TJX, which operates HomeGoods and TJ Maxx, upgraded its full-year outlook and turned in higher profit and sales during the recent quarter as it continues to lure shoppers looking for deals on trendy items.
At Walmart, third-quarter profits rose to $6.14 billion, or 77 cents per share, in the quarter ended Oct. 31. Adjusted earnings were 66 cents, or 6 cents better than Wall Street had expected, according to a poll by FactSet. That is far greater than the $4.58 billion, or 57 cents per share, the company earned in the same period last year.
Sales rose nearly 6% to $179.5 billion, also exceeding the expectations of most analysts.
Global e-commerce sales rose 27%. That follows a 25% jump in the second quarter and 22% growth in the first quarter.
Walmart said that it’s been able to manage higher costs from Trump’s tariffs by changing the mix of products and absorbing some of the costs. The company said prices on Walmart goods on average rose 1.3% for the latest quarter. That’s higher than overall inflation, which rose 3% in September,
Prices for items like electronics, toys, and seasonal items rose the most, roughly increasing in the high single digits, Walmart said.
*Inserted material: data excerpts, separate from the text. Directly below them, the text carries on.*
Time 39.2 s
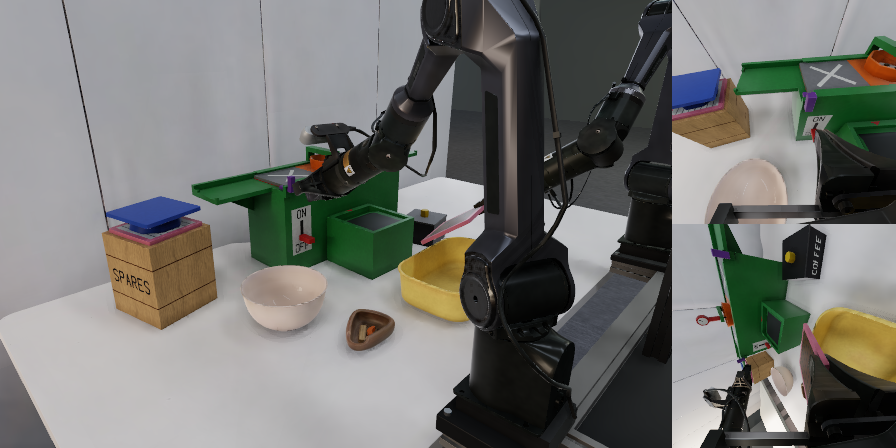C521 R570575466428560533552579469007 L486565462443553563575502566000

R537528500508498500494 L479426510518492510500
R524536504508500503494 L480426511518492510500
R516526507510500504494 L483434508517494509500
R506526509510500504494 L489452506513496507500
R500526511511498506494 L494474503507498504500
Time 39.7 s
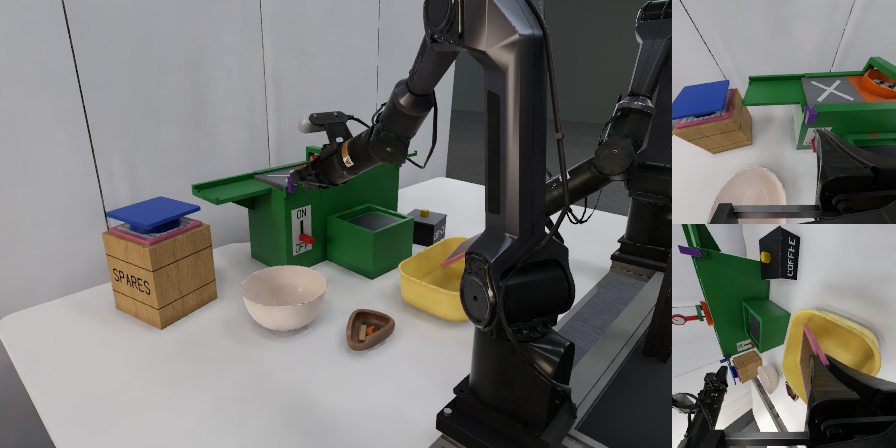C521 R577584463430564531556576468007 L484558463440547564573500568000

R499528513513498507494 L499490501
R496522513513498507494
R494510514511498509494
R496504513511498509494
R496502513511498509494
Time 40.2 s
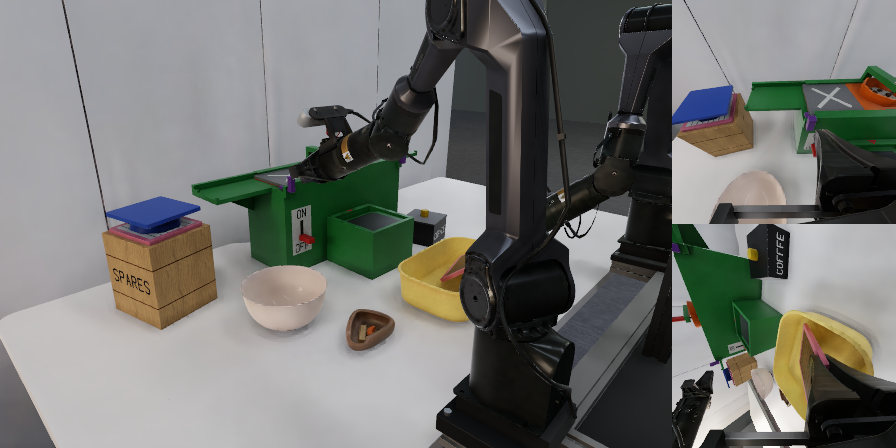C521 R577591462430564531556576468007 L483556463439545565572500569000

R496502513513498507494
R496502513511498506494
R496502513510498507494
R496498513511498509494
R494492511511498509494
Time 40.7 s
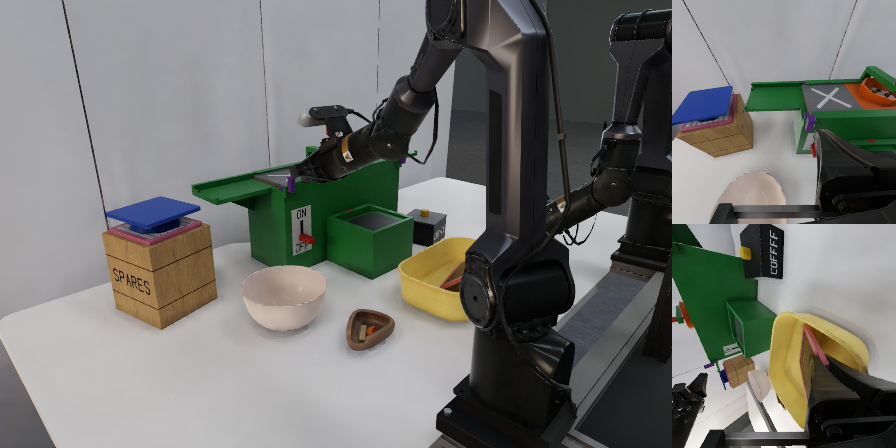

The company said that it now expects adjusted profits this year to be in the range of $2.58 to $2.63 per share, up from guidance in August of between $2.52 and $2.62 per share.
Walmart expects sales for the year to be up anywhere from 4.8% to 5.1%. That’s up from an earlier estimated range of 3.75% to 4.75%.
Analysts were predicting $2.61 per share, according to FactSet analysts.
Walmart’s shares rose $6.23, or more than 6%, to $106.85 in late-morning trading.